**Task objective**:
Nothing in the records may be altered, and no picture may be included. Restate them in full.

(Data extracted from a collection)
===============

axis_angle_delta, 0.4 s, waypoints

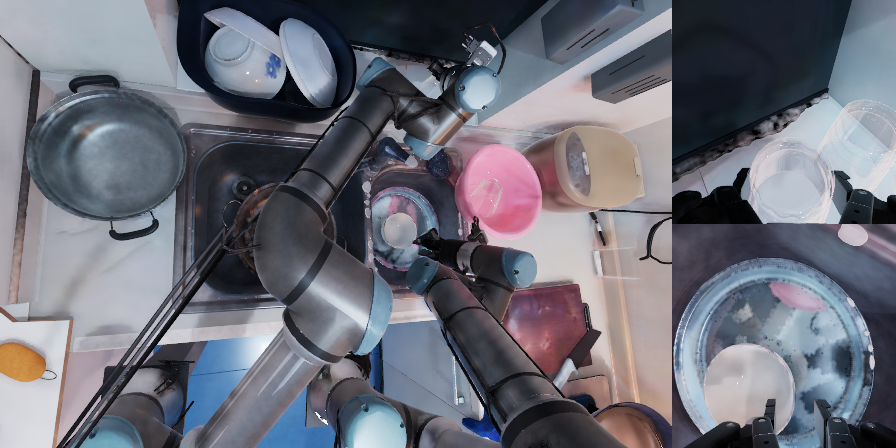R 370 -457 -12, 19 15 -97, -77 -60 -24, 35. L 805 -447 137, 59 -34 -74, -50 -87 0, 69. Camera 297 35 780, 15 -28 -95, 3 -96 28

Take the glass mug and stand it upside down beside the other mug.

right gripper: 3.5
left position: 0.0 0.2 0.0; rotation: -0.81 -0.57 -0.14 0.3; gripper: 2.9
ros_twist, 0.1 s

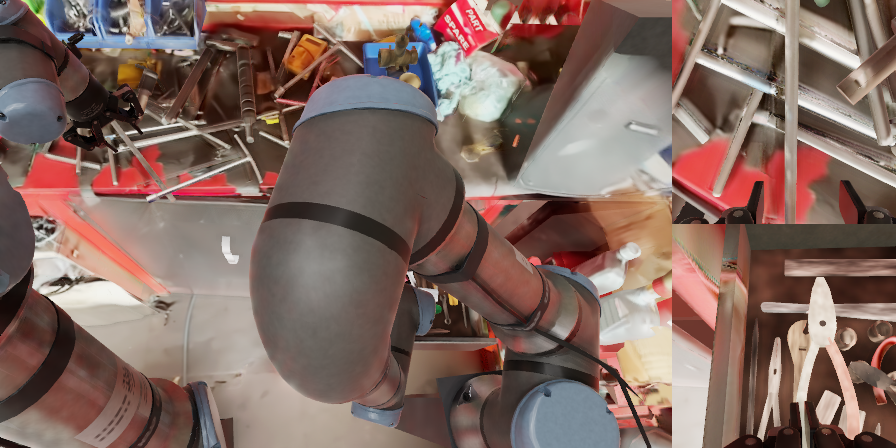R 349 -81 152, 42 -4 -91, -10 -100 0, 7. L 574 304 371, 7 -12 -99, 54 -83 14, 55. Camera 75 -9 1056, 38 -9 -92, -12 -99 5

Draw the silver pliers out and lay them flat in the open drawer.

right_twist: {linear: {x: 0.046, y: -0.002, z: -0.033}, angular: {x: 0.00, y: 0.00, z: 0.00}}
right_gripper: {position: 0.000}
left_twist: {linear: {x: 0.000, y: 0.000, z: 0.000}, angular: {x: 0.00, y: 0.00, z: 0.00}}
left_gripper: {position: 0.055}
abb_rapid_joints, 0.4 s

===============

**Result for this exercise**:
axis_angle_delta, 0.4 s, waypoints

R 370 -457 -12, 19 15 -97, -77 -60 -24, 35. L 805 -447 137, 59 -34 -74, -50 -87 0, 69. Camera 297 35 780, 15 -28 -95, 3 -96 28

Take the glass mug and stand it upside down beside the other mug.

right gripper: 3.5
left position: 0.0 0.2 0.0; rotation: -0.81 -0.57 -0.14 0.3; gripper: 2.9
ros_twist, 0.1 s

R 349 -81 152, 42 -4 -91, -10 -100 0, 7. L 574 304 371, 7 -12 -99, 54 -83 14, 55. Camera 75 -9 1056, 38 -9 -92, -12 -99 5

Draw the silver pliers out and lay them flat in the open drawer.

right_twist: {linear: {x: 0.046, y: -0.002, z: -0.033}, angular: {x: 0.00, y: 0.00, z: 0.00}}
right_gripper: {position: 0.000}
left_twist: {linear: {x: 0.000, y: 0.000, z: 0.000}, angular: {x: 0.00, y: 0.00, z: 0.00}}
left_gripper: {position: 0.055}
abb_rapid_joints, 0.4 s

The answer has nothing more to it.